We want to also be able to link to people in other GEDCOMs hosted on the same site. This can be accomplished by leaving out the URL field in the source record or by leaving it blank. But in this case you will have to fill in the _DBID field:

0 @S100@ SOUR
1 TITL Title of the remote site
1 _DBID gedcom.ged

SOAP

PhpGedView uses SOAP (Simple Object Access Protocol) for all of its communication with remote sites. SOAP is an XML standard meant to be a cross-platform and implementation independent way for services to communicate with each other. SOAP and its related technologies are often referred to by the term Web Services.

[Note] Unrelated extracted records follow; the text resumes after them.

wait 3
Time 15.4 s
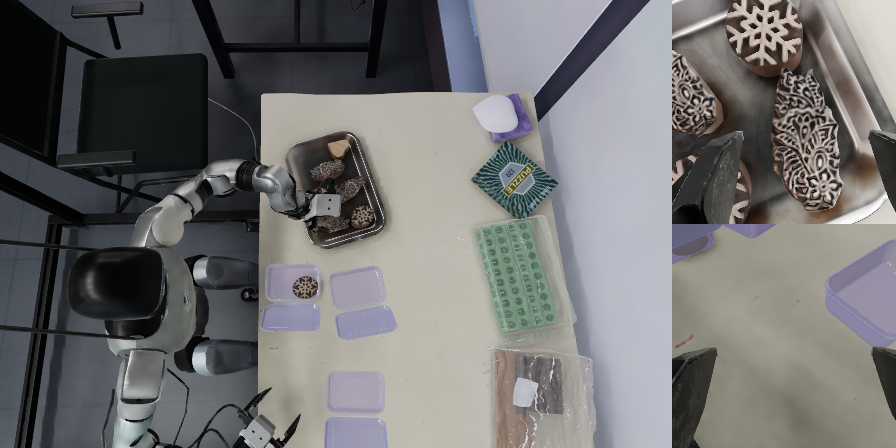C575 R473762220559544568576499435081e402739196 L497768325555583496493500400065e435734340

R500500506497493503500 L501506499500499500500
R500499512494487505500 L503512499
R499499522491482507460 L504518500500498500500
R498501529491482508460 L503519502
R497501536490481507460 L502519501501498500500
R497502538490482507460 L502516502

For information on the SOAP API in PhpGedView, please see the API documentation here: http://www.phpgedview.net/devdocs/webservice_api.php

You can also get the WSDL file for any PGV site by going to the URL: http://yoursite/pgv/genservice.php?wsdl

What Happens in PhpGedView

When PhpGedView comes across a record with an RFN it splits the RFN at the : and gets an instance of a ServiceClient object from the ID before the colon. The ServiceClient object (servicelient_class.php) handles all of the communication with the remote site and links. You can get a ServiceClient for the given ID by using the getInstance() static function.

$SClient = ServiceClient::getInstance('S1');

For handling local resources we have the LocalClient object (localclient_class.php) which extends the ServiceClient. Based on the type of resource specified by the given ID (S1) the getInstance method will either return a ServiceClient or a LocalClient which both implement the same API.

For a stub record like this:

0 @I1111@ INDI
1 RFN S100:I555
1 SOUR @S100@
2 PAGE I555
1 FAMS @F59@

PGV will retrieve the remote record for the linked individual and will merge it with the local stub. Any ID references in the remote record will be converted to SS:ID to signal that it is also a remote record. So if the remote record looks like this:

0 @I555@ INDI
1 NAME Jane /Smith/
2 GIVN Jane
2 SURN Smith
1 SEX F
1 BIRT
2 DATE 18 MAR 1930
1 FAMC @F345@

After it is merged with the local stub record it will look like this:

0 @I1111@ INDI
1 RFN S100:I555
1 SOUR @S100@
2 PAGE I555
1 FAMS @F59@
1 NAME Jane /Smith/
2 GIVN Jane
2 SURN Smith
1 SEX F
1 BIRT
2 DATE 18 MAR 1930
1 FAMC @S100:F345@
1 CHAN
2 DATE date record was download

Notice how the FAMC link changed to S100:F345. We also set the change record to the date the record was merged. This merged record is then stored in the database so that we have a cache of the data locally and don't have to go to the remote site all of the time. The only thing stored in the GEDCOM file is the stub record.

The date in the CHAN record is used to know if we should check the remote site for updates. Currently the remote site will be checked every 14 days if the record is accessed (eventually this will need to be made a configurable parameter, but for now it is hard-coded). After 14 days the web service will be contacted again to see if there were any updates and the CHAN record is again updated in the database.

So things are looking good, except now we need to do something with the FAMC @S100:F345@ link. We don't want to create stub records every time we come across a remote link and we don't want just download everything from the remote site. So we download records one at a time as they are accessed from within our local PGV. PGV is set to recognize IDs with colons like S100:F345 and download the F345 from the remote S100 site. So let's suppose that the remote F345 record looks like this:

0 @F345@ FAM
1 HUSB @I500@
1 WIFE @I501@
1 CHIL @I555@
1 CHIL @I556@

When PGV downloads it, it converts it to the following record and stores it in the database:

0 @S100:F345@ FAM
1 HUSB @S100:I500@
1 WIFE @S100:I501@
1 CHIL @I1111@
1 CHIL @S100:I556@

PhpGedView does the same thing for the other records S100:I500, S100:I501, etc converting the IDs and caching them in the database as it needs them.

For local references to GEDCOMs in the same PGV site, we don't need to cache the records locally, since they are already accessible. Instead we just look up their ID in the other GEDCOM file and load them up. We still replace the IDs after they are downloaded so that we know where they came from, but we do not cache them again in the database.